Не было у них времени. Посланник Берии стал неинтересен главарю. Его не стоило брать даже в заложники, он лощеная безделушка для наркома.

Исраилов прикрыл глаза, откинулся к стене: удерживала в сакле чугунная усталость, разморило тепло. Хозяин внес не подносе вареную курицу, приправы, мамалыгу. Поставил на стол, вышел.

— Поешь, — изнемогая от неизвестности, предложил Нацвлишвили.

Исраилов оттолкнулся от стены. Выломал из курицы ногу, оторвал зубами пласт мяса, стал вяло жевать. На почерневших костистых скулах мерно вздувались желваки. Редко и гулко глотал. Каждый глоток приближал то невыносимое, из чего с надеждой ненадолго вынырнул.

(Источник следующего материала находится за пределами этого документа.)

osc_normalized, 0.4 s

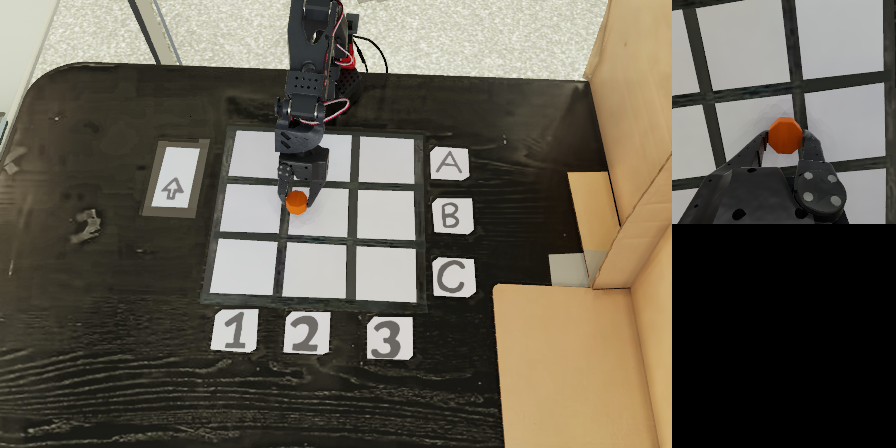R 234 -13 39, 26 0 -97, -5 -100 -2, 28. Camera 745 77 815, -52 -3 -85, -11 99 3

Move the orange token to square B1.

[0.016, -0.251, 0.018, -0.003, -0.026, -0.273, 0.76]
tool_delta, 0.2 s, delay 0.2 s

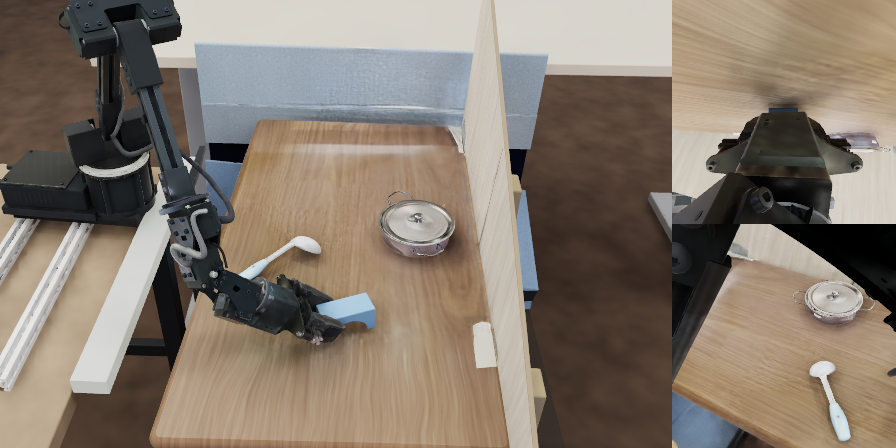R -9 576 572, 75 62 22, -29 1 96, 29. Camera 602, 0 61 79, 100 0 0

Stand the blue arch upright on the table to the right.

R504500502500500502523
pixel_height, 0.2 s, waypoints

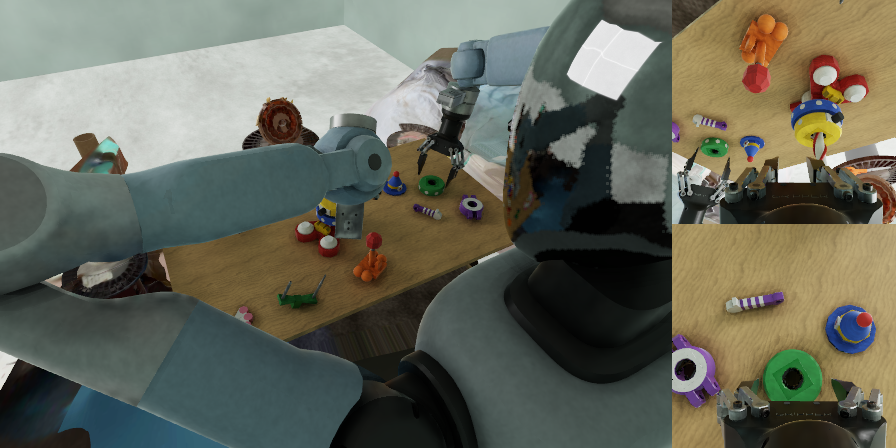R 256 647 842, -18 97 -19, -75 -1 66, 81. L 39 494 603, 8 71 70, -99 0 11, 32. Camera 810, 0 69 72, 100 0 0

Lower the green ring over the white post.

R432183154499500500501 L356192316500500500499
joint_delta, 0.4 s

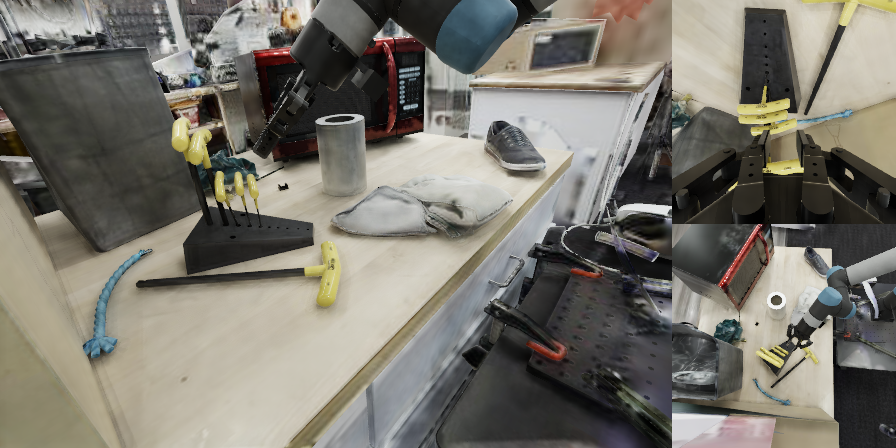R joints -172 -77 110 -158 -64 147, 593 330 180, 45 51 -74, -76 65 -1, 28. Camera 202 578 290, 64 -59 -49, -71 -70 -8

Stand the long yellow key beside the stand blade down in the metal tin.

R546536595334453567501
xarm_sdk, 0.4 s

Теперь предстояло возвращаться пустым обратно — в пронизывающую звездность ночей, в промозглую нежиль пещеры, разбойный посвист ветров, в бездонную зыбь отчаяния, в затаенный переполох чужих семей, куда неожиданно являлся с Ушаховым на ночлег, в собственную разъедающую подозрительность ко всякому.

Изводила нахальная уверенность Ушахова (включали рацию с восьми до половины девятого в ожидании позывных Осман-Губе). Донимала все нараставшая боязнь за списки агентуры и ОПКБ в потаенной пещере. Это была теперь единственная надежда продать себя подороже в призрачном цивилизованном раю. Был ли он вообще, этот рай? Будь проклято дело, которое он затеял.

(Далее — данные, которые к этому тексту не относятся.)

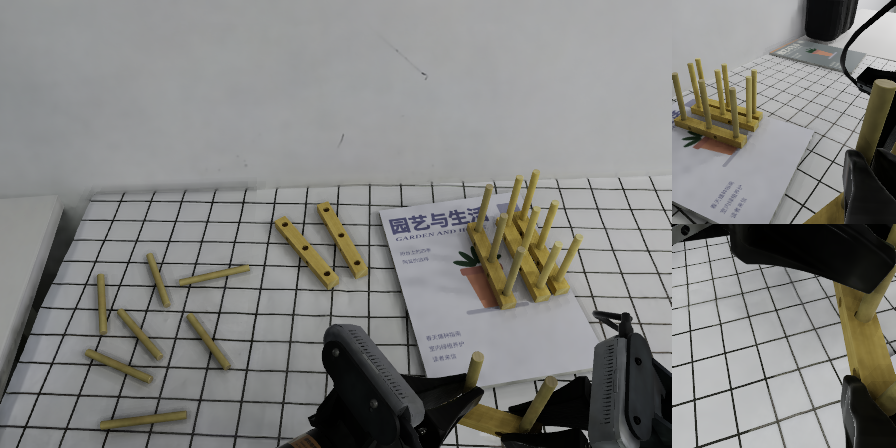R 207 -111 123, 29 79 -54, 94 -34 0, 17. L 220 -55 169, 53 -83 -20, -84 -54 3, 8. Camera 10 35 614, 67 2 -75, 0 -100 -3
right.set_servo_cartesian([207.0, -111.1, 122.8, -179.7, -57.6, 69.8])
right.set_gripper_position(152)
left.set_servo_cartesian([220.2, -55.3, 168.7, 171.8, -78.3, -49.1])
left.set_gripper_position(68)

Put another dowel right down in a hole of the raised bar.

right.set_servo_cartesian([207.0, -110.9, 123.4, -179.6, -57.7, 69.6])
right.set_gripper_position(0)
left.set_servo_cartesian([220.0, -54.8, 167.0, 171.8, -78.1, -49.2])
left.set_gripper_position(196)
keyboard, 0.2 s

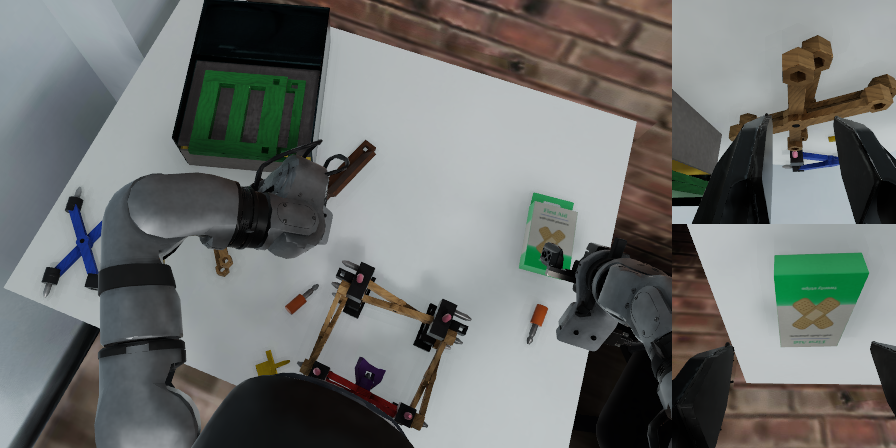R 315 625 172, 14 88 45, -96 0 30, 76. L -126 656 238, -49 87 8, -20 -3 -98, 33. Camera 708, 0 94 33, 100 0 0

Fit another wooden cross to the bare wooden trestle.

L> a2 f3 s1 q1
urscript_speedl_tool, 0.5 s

Если бы этот гладкий хорек, что маячит по ту сторону стола, получил большие полномочия от Берии, если бы они приняли его предложение о переходе в Красную Армию…

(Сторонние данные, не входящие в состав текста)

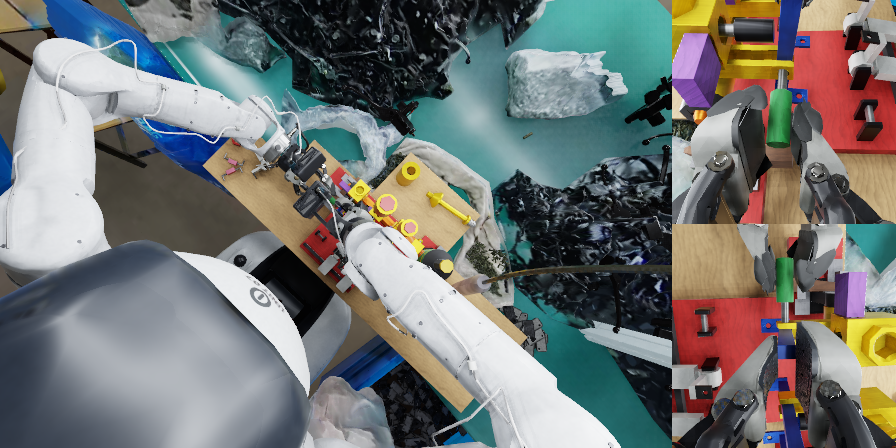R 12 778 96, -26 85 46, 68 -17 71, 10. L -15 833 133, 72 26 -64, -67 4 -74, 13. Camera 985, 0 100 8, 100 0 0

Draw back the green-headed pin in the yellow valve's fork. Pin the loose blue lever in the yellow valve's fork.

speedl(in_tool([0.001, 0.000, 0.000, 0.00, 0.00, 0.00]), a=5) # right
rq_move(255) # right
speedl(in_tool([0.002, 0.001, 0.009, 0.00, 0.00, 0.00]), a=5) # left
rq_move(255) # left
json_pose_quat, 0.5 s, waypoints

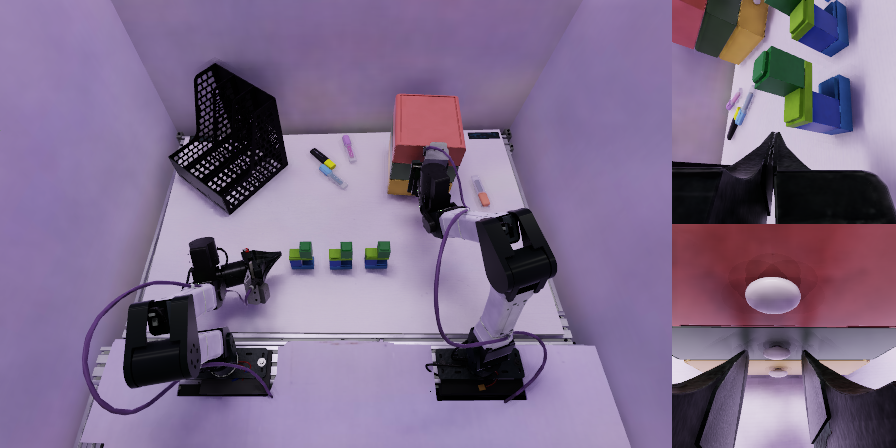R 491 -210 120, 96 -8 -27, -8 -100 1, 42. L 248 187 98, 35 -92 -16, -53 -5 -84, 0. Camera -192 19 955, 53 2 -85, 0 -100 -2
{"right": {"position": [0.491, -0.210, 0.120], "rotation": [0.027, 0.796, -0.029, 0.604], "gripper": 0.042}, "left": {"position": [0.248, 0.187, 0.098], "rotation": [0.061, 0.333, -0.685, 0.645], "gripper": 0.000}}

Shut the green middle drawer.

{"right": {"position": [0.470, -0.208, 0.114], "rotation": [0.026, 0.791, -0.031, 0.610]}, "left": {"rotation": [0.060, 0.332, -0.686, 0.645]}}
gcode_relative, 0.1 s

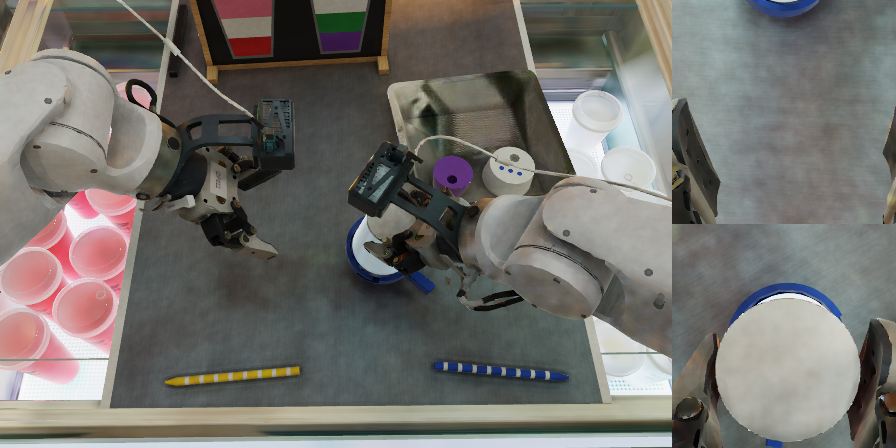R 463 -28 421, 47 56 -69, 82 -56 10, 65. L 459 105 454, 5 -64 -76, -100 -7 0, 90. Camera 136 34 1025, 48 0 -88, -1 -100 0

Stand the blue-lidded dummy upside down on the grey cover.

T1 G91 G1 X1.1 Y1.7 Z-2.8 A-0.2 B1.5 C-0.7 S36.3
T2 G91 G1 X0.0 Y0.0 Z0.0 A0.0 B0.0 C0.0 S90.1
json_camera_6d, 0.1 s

Каленая ярость отчаяния копилась в сердце, ею застилало глаза. Он швырнул куриную кость на стол. Кость подскочила, ткнулась в грудь Нацвлишвили. Закричал на-дорванно:

— Передай Берии: если не примет мои условия, весной я снова подниму республику, сколочу армию из кавказских гитлеристов! Чечня станет для вас раскаленной сковородкой под пятками! В вас будет стрелять каждый куст, каждый камень, вас будут облаивать собаки, рвать шиповник, клевать орлы и жалить змеи! Горы никогда не покорятся вам, пока я жив!

Ушел.


Ночью в пещере Ушахов сонно сторожил зеленый огонек включенной рации. Исраилов в свете костра коряво водил огрызком карандаша в замурзанной тетради — окоченела рука. Рождалось новое постановление центрального комитета его национал-социалистской партии.